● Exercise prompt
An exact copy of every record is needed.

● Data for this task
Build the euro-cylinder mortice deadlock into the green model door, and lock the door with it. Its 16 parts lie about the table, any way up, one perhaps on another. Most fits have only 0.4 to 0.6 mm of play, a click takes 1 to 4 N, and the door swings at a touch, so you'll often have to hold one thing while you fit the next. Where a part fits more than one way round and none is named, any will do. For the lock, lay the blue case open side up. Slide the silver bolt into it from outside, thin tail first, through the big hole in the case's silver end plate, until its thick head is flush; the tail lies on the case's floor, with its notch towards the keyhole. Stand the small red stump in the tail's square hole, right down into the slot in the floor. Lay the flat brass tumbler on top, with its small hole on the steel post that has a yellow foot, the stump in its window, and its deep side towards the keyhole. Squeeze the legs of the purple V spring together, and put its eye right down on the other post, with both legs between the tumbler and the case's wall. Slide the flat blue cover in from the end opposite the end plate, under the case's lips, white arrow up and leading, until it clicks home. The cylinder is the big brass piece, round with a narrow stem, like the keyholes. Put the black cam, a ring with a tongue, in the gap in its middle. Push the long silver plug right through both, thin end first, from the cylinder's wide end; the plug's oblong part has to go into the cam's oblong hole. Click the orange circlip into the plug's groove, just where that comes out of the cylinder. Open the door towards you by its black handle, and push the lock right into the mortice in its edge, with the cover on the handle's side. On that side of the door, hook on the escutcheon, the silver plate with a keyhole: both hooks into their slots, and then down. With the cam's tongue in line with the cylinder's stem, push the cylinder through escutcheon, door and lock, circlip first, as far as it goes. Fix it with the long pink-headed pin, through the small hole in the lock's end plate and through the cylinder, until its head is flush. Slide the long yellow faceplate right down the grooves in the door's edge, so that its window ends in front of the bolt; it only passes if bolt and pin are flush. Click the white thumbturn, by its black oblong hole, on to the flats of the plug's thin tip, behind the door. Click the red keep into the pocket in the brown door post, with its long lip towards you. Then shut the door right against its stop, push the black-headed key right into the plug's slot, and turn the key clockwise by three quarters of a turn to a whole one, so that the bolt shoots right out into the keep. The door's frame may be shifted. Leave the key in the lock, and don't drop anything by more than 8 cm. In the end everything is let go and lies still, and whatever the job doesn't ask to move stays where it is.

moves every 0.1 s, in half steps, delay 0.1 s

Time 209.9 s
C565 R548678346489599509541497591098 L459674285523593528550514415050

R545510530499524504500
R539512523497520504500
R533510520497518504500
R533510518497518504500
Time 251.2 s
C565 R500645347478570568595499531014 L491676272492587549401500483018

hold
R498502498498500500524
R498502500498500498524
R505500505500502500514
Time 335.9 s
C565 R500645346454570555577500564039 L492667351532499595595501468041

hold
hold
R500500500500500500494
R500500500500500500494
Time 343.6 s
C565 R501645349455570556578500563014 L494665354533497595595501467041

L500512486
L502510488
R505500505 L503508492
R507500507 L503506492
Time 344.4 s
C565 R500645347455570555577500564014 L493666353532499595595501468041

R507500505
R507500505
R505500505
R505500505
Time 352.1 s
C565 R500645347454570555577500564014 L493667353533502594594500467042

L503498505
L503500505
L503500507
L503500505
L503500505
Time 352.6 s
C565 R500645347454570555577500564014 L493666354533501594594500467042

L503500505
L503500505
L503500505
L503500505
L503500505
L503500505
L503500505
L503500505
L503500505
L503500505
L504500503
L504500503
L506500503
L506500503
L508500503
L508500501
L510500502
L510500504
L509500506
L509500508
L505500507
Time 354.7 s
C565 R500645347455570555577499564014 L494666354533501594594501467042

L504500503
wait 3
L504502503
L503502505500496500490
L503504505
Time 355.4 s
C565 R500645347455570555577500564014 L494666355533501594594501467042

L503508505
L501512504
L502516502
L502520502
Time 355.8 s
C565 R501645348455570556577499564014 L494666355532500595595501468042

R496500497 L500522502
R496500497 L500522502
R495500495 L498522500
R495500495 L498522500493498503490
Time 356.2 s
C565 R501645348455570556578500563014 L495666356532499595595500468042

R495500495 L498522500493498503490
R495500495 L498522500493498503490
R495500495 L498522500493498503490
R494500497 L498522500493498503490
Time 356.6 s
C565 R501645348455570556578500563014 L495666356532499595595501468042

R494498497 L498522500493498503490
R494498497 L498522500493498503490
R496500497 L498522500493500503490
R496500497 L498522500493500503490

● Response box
Build the euro-cylinder mortice deadlock into the green model door, and lock the door with it. Its 16 parts lie about the table, any way up, one perhaps on another. Most fits have only 0.4 to 0.6 mm of play, a click takes 1 to 4 N, and the door swings at a touch, so you'll often have to hold one thing while you fit the next. Where a part fits more than one way round and none is named, any will do. For the lock, lay the blue case open side up. Slide the silver bolt into it from outside, thin tail first, through the big hole in the case's silver end plate, until its thick head is flush; the tail lies on the case's floor, with its notch towards the keyhole. Stand the small red stump in the tail's square hole, right down into the slot in the floor. Lay the flat brass tumbler on top, with its small hole on the steel post that has a yellow foot, the stump in its window, and its deep side towards the keyhole. Squeeze the legs of the purple V spring together, and put its eye right down on the other post, with both legs between the tumbler and the case's wall. Slide the flat blue cover in from the end opposite the end plate, under the case's lips, white arrow up and leading, until it clicks home. The cylinder is the big brass piece, round with a narrow stem, like the keyholes. Put the black cam, a ring with a tongue, in the gap in its middle. Push the long silver plug right through both, thin end first, from the cylinder's wide end; the plug's oblong part has to go into the cam's oblong hole. Click the orange circlip into the plug's groove, just where that comes out of the cylinder. Open the door towards you by its black handle, and push the lock right into the mortice in its edge, with the cover on the handle's side. On that side of the door, hook on the escutcheon, the silver plate with a keyhole: both hooks into their slots, and then down. With the cam's tongue in line with the cylinder's stem, push the cylinder through escutcheon, door and lock, circlip first, as far as it goes. Fix it with the long pink-headed pin, through the small hole in the lock's end plate and through the cylinder, until its head is flush. Slide the long yellow faceplate right down the grooves in the door's edge, so that its window ends in front of the bolt; it only passes if bolt and pin are flush. Click the white thumbturn, by its black oblong hole, on to the flats of the plug's thin tip, behind the door. Click the red keep into the pocket in the brown door post, with its long lip towards you. Then shut the door right against its stop, push the black-headed key right into the plug's slot, and turn the key clockwise by three quarters of a turn to a whole one, so that the bolt shoots right out into the keep. The door's frame may be shifted. Leave the key in the lock, and don't drop anything by more than 8 cm. In the end everything is let go and lies still, and whatever the job doesn't ask to move stays where it is.

moves every 0.1 s, in half steps, delay 0.1 s

Time 209.9 s
C565 R548678346489599509541497591098 L459674285523593528550514415050

R545510530499524504500
R539512523497520504500
R533510520497518504500
R533510518497518504500
Time 251.2 s
C565 R500645347478570568595499531014 L491676272492587549401500483018

hold
R498502498498500500524
R498502500498500498524
R505500505500502500514
Time 335.9 s
C565 R500645346454570555577500564039 L492667351532499595595501468041

hold
hold
R500500500500500500494
R500500500500500500494
Time 343.6 s
C565 R501645349455570556578500563014 L494665354533497595595501467041

L500512486
L502510488
R505500505 L503508492
R507500507 L503506492
Time 344.4 s
C565 R500645347455570555577500564014 L493666353532499595595501468041

R507500505
R507500505
R505500505
R505500505
Time 352.1 s
C565 R500645347454570555577500564014 L493667353533502594594500467042

L503498505
L503500505
L503500507
L503500505
L503500505
Time 352.6 s
C565 R500645347454570555577500564014 L493666354533501594594500467042

L503500505
L503500505
L503500505
L503500505
L503500505
L503500505
L503500505
L503500505
L503500505
L503500505
L504500503
L504500503
L506500503
L506500503
L508500503
L508500501
L510500502
L510500504
L509500506
L509500508
L505500507
Time 354.7 s
C565 R500645347455570555577499564014 L494666354533501594594501467042

L504500503
wait 3
L504502503
L503502505500496500490
L503504505
Time 355.4 s
C565 R500645347455570555577500564014 L494666355533501594594501467042

L503508505
L501512504
L502516502
L502520502
Time 355.8 s
C565 R501645348455570556577499564014 L494666355532500595595501468042

R496500497 L500522502
R496500497 L500522502
R495500495 L498522500
R495500495 L498522500493498503490
Time 356.2 s
C565 R501645348455570556578500563014 L495666356532499595595500468042

R495500495 L498522500493498503490
R495500495 L498522500493498503490
R495500495 L498522500493498503490
R494500497 L498522500493498503490
Time 356.6 s
C565 R501645348455570556578500563014 L495666356532499595595501468042

R494498497 L498522500493498503490
R494498497 L498522500493498503490
R496500497 L498522500493500503490
R496500497 L498522500493500503490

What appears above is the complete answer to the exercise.